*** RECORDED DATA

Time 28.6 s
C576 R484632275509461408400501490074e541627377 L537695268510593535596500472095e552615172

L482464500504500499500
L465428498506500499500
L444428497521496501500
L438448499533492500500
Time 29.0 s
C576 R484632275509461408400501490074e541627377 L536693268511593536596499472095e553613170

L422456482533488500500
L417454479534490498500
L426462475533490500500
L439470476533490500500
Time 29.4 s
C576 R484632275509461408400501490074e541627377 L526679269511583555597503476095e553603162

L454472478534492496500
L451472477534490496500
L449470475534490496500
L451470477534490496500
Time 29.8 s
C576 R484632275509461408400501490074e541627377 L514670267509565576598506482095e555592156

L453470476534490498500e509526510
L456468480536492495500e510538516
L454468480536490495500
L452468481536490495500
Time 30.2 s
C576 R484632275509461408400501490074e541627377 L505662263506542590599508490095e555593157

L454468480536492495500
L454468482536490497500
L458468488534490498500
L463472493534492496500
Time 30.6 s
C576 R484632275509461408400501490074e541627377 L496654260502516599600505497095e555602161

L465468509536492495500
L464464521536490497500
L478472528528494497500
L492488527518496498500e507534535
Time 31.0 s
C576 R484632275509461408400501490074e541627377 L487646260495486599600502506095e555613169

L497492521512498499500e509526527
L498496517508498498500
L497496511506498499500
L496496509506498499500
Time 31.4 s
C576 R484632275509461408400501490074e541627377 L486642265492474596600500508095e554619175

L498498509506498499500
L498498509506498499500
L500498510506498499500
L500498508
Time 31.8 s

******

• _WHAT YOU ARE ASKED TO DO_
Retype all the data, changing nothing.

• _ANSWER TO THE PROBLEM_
Time 28.6 s
C576 R484632275509461408400501490074e541627377 L537695268510593535596500472095e552615172

L482464500504500499500
L465428498506500499500
L444428497521496501500
L438448499533492500500
Time 29.0 s
C576 R484632275509461408400501490074e541627377 L536693268511593536596499472095e553613170

L422456482533488500500
L417454479534490498500
L426462475533490500500
L439470476533490500500
Time 29.4 s
C576 R484632275509461408400501490074e541627377 L526679269511583555597503476095e553603162

L454472478534492496500
L451472477534490496500
L449470475534490496500
L451470477534490496500
Time 29.8 s
C576 R484632275509461408400501490074e541627377 L514670267509565576598506482095e555592156

L453470476534490498500e509526510
L456468480536492495500e510538516
L454468480536490495500
L452468481536490495500
Time 30.2 s
C576 R484632275509461408400501490074e541627377 L505662263506542590599508490095e555593157

L454468480536492495500
L454468482536490497500
L458468488534490498500
L463472493534492496500
Time 30.6 s
C576 R484632275509461408400501490074e541627377 L496654260502516599600505497095e555602161

L465468509536492495500
L464464521536490497500
L478472528528494497500
L492488527518496498500e507534535
Time 31.0 s
C576 R484632275509461408400501490074e541627377 L487646260495486599600502506095e555613169

L497492521512498499500e509526527
L498496517508498498500
L497496511506498499500
L496496509506498499500
Time 31.4 s
C576 R484632275509461408400501490074e541627377 L486642265492474596600500508095e554619175

L498498509506498499500
L498498509506498499500
L500498510506498499500
L500498508
Time 31.8 s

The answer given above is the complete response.